Some diagnoses of bipolar disorder have been in children as young as 2, and there have been widespread reports that doctors promoting the diagnosis received consulting and speaking fees from the makers of the drugs.
In a conference call on Tuesday, Dr. David Shaffer, a child psychiatrist at Columbia, said he and his colleagues on the panel working on the manual "wanted to come up with a diagnosis that captures the behavioral disturbance and mood upset, and hope the people contemplating a diagnosis of bipolar for these patients would think again."
Experts gave the American Psychiatric Association, which publishes the manual, predictably mixed reviews. Some were relieved that the task force working on the manual – which includes neurologists and psychologists as well as psychiatrists had revised the previous version rather than trying to rewrite it.
Others criticized the authors, saying many diagnoses in the manual would still lack a rigorous scientific basis.

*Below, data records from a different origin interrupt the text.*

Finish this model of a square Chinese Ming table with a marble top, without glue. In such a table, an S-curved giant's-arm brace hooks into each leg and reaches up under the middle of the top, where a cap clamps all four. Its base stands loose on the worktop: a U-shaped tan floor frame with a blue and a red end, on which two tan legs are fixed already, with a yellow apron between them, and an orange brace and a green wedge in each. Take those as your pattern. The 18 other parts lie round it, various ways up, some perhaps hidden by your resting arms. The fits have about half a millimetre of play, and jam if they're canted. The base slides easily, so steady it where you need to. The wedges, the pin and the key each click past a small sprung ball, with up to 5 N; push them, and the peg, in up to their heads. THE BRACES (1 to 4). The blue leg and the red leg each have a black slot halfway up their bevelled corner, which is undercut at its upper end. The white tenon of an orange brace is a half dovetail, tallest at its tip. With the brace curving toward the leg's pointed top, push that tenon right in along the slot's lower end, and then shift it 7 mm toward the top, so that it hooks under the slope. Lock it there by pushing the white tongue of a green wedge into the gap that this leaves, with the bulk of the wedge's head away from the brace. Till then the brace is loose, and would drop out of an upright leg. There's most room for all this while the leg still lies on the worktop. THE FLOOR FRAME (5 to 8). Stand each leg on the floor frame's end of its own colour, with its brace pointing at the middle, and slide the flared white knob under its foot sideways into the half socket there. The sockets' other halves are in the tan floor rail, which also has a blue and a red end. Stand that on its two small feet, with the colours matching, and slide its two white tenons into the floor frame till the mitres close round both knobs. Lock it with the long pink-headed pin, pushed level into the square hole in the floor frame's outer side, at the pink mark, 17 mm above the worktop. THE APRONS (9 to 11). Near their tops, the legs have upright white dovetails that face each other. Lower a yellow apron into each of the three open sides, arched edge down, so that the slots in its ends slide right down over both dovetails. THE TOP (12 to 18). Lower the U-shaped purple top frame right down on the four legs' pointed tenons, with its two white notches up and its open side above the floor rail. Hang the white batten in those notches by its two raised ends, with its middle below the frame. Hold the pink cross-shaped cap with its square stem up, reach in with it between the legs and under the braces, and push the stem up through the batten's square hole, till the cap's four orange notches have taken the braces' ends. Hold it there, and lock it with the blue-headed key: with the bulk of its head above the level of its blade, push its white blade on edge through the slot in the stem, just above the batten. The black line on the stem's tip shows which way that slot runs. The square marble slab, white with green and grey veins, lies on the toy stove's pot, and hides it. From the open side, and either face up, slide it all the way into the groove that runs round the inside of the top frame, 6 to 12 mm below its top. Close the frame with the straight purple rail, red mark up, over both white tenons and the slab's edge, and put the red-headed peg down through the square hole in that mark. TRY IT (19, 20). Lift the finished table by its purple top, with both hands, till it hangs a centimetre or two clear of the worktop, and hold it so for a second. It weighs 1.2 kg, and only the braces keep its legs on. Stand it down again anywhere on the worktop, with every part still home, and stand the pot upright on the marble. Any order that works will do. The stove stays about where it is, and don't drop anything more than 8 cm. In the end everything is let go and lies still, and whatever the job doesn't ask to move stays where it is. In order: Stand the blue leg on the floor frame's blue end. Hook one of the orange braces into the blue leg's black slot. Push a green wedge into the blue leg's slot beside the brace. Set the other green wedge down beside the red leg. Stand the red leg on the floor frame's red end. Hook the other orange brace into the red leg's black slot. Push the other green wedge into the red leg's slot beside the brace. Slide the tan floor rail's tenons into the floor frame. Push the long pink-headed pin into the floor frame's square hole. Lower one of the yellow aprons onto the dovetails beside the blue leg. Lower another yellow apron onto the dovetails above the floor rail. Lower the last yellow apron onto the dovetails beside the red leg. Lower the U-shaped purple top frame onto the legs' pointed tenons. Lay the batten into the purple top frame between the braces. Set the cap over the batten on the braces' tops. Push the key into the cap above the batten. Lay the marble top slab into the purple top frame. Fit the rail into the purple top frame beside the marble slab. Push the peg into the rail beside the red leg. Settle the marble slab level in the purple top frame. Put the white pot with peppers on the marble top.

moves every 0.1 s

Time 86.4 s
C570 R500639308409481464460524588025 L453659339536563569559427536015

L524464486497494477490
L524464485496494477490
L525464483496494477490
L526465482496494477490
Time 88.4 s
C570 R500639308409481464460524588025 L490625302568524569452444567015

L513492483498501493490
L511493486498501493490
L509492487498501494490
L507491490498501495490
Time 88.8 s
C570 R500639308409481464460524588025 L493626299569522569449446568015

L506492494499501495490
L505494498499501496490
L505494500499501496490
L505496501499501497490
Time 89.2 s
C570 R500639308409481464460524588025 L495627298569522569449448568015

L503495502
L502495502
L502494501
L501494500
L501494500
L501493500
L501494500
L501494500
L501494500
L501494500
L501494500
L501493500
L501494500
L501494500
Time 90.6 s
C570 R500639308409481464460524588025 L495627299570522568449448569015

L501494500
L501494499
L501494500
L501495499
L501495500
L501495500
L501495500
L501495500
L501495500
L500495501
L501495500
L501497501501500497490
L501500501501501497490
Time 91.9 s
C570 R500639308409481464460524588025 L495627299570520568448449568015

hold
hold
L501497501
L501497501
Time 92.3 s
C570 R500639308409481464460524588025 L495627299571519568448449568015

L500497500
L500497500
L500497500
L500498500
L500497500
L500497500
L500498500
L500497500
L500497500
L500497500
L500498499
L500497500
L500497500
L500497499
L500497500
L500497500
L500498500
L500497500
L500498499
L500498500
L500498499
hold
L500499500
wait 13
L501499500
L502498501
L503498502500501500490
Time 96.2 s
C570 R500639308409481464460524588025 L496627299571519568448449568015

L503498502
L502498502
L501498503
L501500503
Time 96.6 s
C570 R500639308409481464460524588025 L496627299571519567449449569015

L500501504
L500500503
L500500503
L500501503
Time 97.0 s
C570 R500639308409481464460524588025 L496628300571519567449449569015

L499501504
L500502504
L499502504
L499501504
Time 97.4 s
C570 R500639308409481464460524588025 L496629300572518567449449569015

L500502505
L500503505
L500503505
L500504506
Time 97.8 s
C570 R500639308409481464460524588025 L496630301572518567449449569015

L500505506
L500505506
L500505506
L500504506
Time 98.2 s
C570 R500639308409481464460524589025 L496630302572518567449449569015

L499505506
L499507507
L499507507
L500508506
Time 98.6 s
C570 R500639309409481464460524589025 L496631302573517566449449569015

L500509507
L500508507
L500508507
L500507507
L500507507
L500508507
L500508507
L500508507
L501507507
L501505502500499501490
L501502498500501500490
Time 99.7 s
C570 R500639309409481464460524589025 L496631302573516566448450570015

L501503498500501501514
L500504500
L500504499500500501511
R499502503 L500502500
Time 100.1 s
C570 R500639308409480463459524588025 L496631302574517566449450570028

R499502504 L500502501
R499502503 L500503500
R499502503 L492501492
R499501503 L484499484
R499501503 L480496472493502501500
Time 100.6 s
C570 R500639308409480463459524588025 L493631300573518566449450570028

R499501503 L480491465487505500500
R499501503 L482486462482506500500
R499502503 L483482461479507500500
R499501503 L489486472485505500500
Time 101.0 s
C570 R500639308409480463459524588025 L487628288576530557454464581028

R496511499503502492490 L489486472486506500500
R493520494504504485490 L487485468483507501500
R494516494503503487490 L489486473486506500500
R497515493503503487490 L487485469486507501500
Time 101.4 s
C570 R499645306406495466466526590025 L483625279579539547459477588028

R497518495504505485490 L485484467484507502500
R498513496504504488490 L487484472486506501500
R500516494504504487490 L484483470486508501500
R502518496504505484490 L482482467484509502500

The good news, said Edward Shorter, a historian of psychiatry who has been critical of the manual, is that most patients will be spared the confusion of a changed diagnosis. But "the bad news," he added, "is that the scientific status of the main diseases in previous editions of the D.S.M. – the keystones of the vault of psychiatry – is fragile."
To more completely characterize all patients, the authors propose using measures of severity, from mild to severe, and ratings of symptoms, like anxiety, that are found as often with personality disorders as with depression.
"In the current version of the manual, people either meet the threshold by having a certain number of symptoms, or they don’t," said Dr. Darrel A.
Regier, the psychiatric association’s research director and, with Dr. David J. Kupfer of the University of Pittsburgh , the co-chairman of the task force. "But often that doesn’t fit reality. Someone with schizophrenia might have symptoms of insomnia , of anxiety; these aren’t the diagnostic criteria for schizophrenia, but they affect the patient’s life, and we’d like to have a standard way of measuring them."In a conference call on Tuesday, Dr. Regier, Dr. Kupfer and several other members of the task force outlined their favored revisions. The task force favored making semantic changes that some psychiatrists have long argued for, trading the term " mental retardation " for "intellectual disability," for instance, and " substance abuse " for "addiction."
One of the most controversial proposals was to identify "risk syndromes,"
that is, a risk of developing a disorder like schizophrenia or dementia.
Studies of teenagers identified as at high risk of developing psychosis, for instance, find that 70 percent or more in fact do not come down with the disorder."I completely understand the idea of trying to catch something early," Dr. First said, "but there’s a huge potential that many unusual, semi-deviant, creative kids could fall under this umbrella and carry this label for the rest of their lives."
Dr. William T. Carpenter, a psychiatrist at the University of Maryland and part of the group proposing the idea, said it needed more testing. "Concerns about stigma and excessive treatment must be there," he said. "But keep in mind that these are individuals seeking help, who have distress, and the question is, What’s wrong with them?"
The panel proposed adding several disorders with a high likelihood of entering the pop vernacular. One, a new description of sex addiction, is "hypersexuality," which, in part, is when "a great deal of time is consumed by sexual fantasies and urges; and in planning for and engaging in sexual behavior."
Another is "binge eating disorder," defined as at least one binge a week for three months – eating platefuls of food, fast, and to the point of discomfort – accompanied by severe guilt and plunges in mood.
"This is not the normative overeating that we all do, by any means," said Dr. B. Timothy Walsh, a psychiatrist at Columbia and the New York State Psychiatric Institute who is working on the manual. "It involves much more loss of control, more distress, deeper feelings of guilt and unhappiness."